Having a fly fishing backpack is obviously the ideal choice if you're an angler that likes to bring a lot with you on your fishing trips. Most newer fly backpacks can easily carry several fly boxes, a net, an additional rod, extra reels, spool winders, the list goes on. There's an evident advantage to carrying a backpack in not having to compromise on what gear to bring. If you're a minimalist, this is not the option for you. The Orvis Bug Out pack and the Simms Flyweight pack are two that I bring with me on a lot of my long trips where it never hurts to bring extra gear. As a bonus, I can pack extra layers just in case the weather changes on me, carry a lunch for my all-day outings, and even pack in some larger streamer boxes that just won't fit a sling pack or vest. Most packs are now relatively lightweight to help lessen the burden of wading with extra bulk, although they still aren't as light and comfortable as a sling or even a vest. Also, the storage pockets seem to be less convenient to access. Odds are you're going to need to take it off to dig around to get at what you need, which can feel like a time waster when the bite is hot. But on a multiple day trip, the storage space is worth it.

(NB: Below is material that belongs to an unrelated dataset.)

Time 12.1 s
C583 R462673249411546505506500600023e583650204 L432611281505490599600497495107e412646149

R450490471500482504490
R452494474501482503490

When selecting a backpack or chest pack, look closely at the shoulder straps. A pack with padded shoulder straps will keep you on the water longer than one without. It's almost always worth considering packs with bonus storage areas for a hydration bladder or water bottle too. Especially if you're fishing at high elevations in a mountain state. Keeping hydrated is an important part of avoiding altitude sickness, and full-size packs usually have more storage for things like that.

Whether you're using a sling, vest, or backpack, bringing the right gear is crucial to your success on the stream. Invest in good equipment and it will return dividends. This may seem like an odd bit of advice, but if you can, go in a store and try on the pack or vest you're thinking about. Make some mock casting motions in the store to see how it feels making your normal movements. You may look strange, but it will help you figure out if your chosen storage will be comfortable or not before you hit the water. Find a setup that works best for you and incorporate it into a pack that feels comfortable casting on the river.